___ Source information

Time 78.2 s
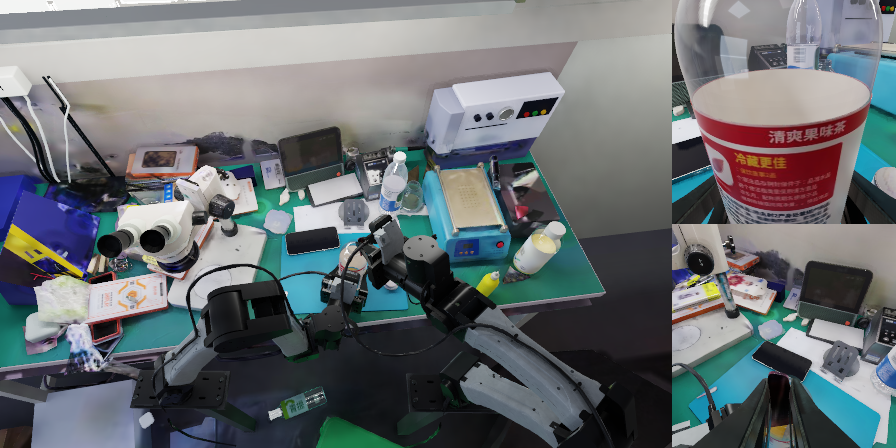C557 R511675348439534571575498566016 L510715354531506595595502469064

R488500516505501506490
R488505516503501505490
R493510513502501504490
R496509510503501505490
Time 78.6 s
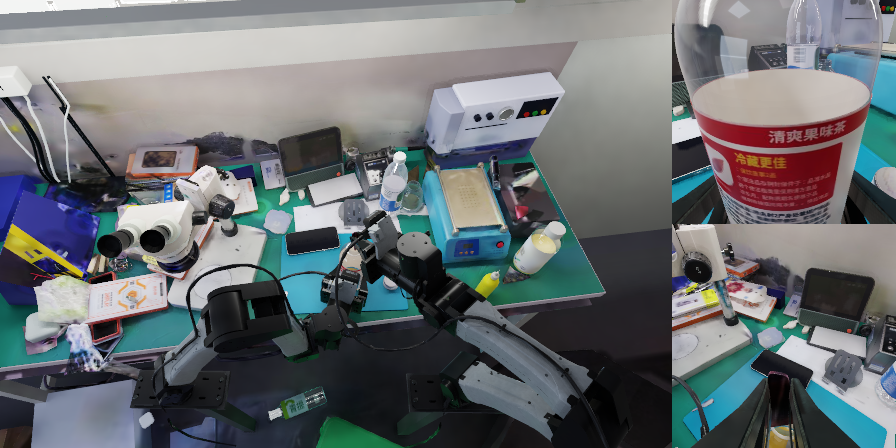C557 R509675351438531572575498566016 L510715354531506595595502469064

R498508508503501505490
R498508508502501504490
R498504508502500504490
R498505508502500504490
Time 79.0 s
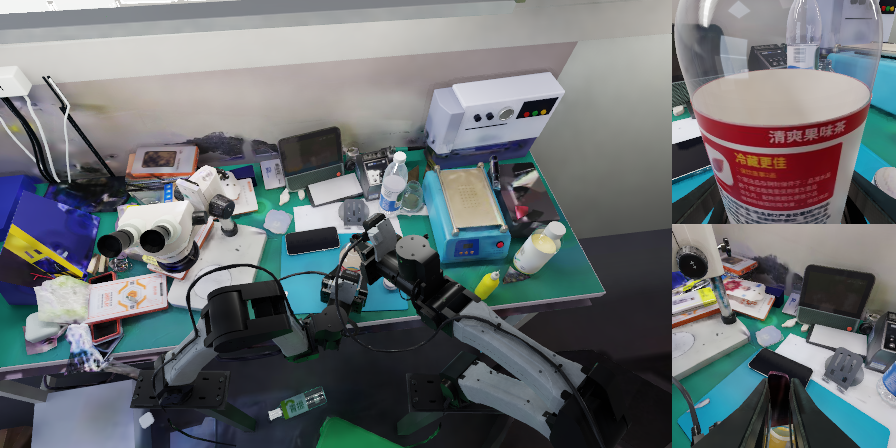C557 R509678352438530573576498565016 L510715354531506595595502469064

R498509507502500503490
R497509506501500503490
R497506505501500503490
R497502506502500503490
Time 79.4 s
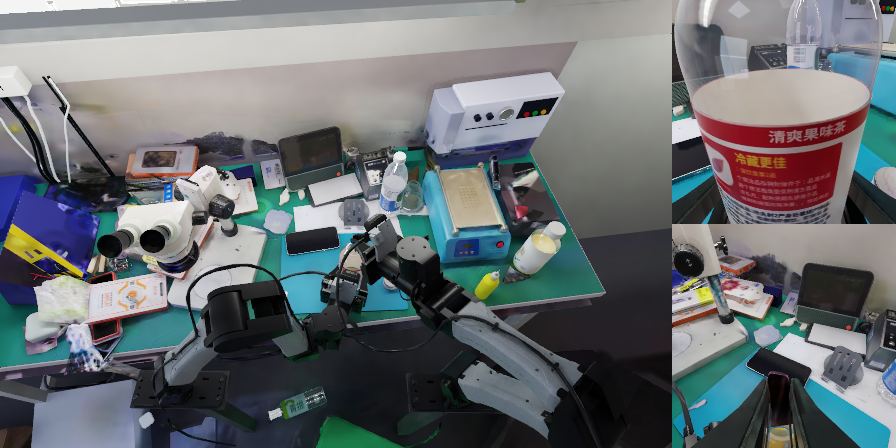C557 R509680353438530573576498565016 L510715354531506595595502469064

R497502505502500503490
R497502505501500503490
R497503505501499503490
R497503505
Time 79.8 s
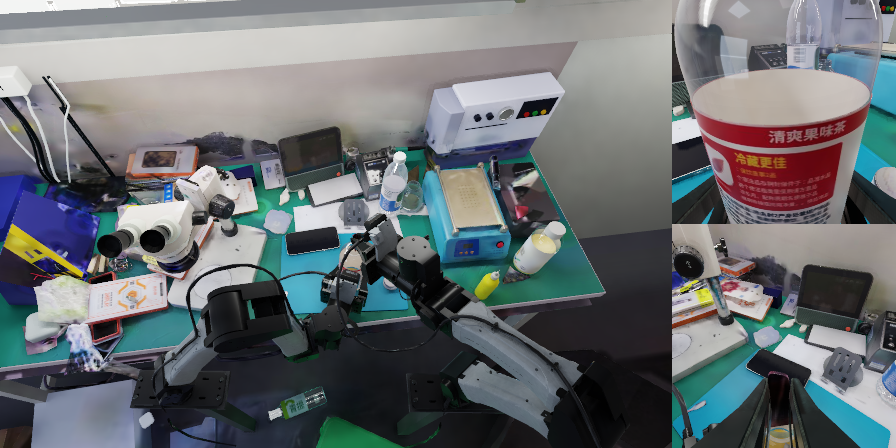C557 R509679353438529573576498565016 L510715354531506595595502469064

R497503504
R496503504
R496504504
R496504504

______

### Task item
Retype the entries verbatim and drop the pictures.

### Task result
Time 78.2 s
C557 R511675348439534571575498566016 L510715354531506595595502469064

R488500516505501506490
R488505516503501505490
R493510513502501504490
R496509510503501505490
Time 78.6 s
C557 R509675351438531572575498566016 L510715354531506595595502469064

R498508508503501505490
R498508508502501504490
R498504508502500504490
R498505508502500504490
Time 79.0 s
C557 R509678352438530573576498565016 L510715354531506595595502469064

R498509507502500503490
R497509506501500503490
R497506505501500503490
R497502506502500503490
Time 79.4 s
C557 R509680353438530573576498565016 L510715354531506595595502469064

R497502505502500503490
R497502505501500503490
R497503505501499503490
R497503505
Time 79.8 s
C557 R509679353438529573576498565016 L510715354531506595595502469064

R497503504
R496503504
R496504504
R496504504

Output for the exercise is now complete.